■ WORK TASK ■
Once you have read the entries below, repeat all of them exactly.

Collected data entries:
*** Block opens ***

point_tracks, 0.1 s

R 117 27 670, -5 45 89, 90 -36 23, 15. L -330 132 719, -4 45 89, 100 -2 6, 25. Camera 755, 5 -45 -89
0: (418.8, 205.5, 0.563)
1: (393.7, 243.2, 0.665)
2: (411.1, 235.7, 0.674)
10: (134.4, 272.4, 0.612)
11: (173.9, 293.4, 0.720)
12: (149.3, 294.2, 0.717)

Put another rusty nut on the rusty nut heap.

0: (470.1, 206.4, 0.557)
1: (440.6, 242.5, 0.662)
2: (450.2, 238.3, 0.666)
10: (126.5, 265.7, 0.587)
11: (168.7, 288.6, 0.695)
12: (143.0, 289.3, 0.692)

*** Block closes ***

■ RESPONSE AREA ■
point_tracks, 0.1 s

R 117 27 670, -5 45 89, 90 -36 23, 15. L -330 132 719, -4 45 89, 100 -2 6, 25. Camera 755, 5 -45 -89
0: (418.8, 205.5, 0.563)
1: (393.7, 243.2, 0.665)
2: (411.1, 235.7, 0.674)
10: (134.4, 272.4, 0.612)
11: (173.9, 293.4, 0.720)
12: (149.3, 294.2, 0.717)

Put another rusty nut on the rusty nut heap.

0: (470.1, 206.4, 0.557)
1: (440.6, 242.5, 0.662)
2: (450.2, 238.3, 0.666)
10: (126.5, 265.7, 0.587)
11: (168.7, 288.6, 0.695)
12: (143.0, 289.3, 0.692)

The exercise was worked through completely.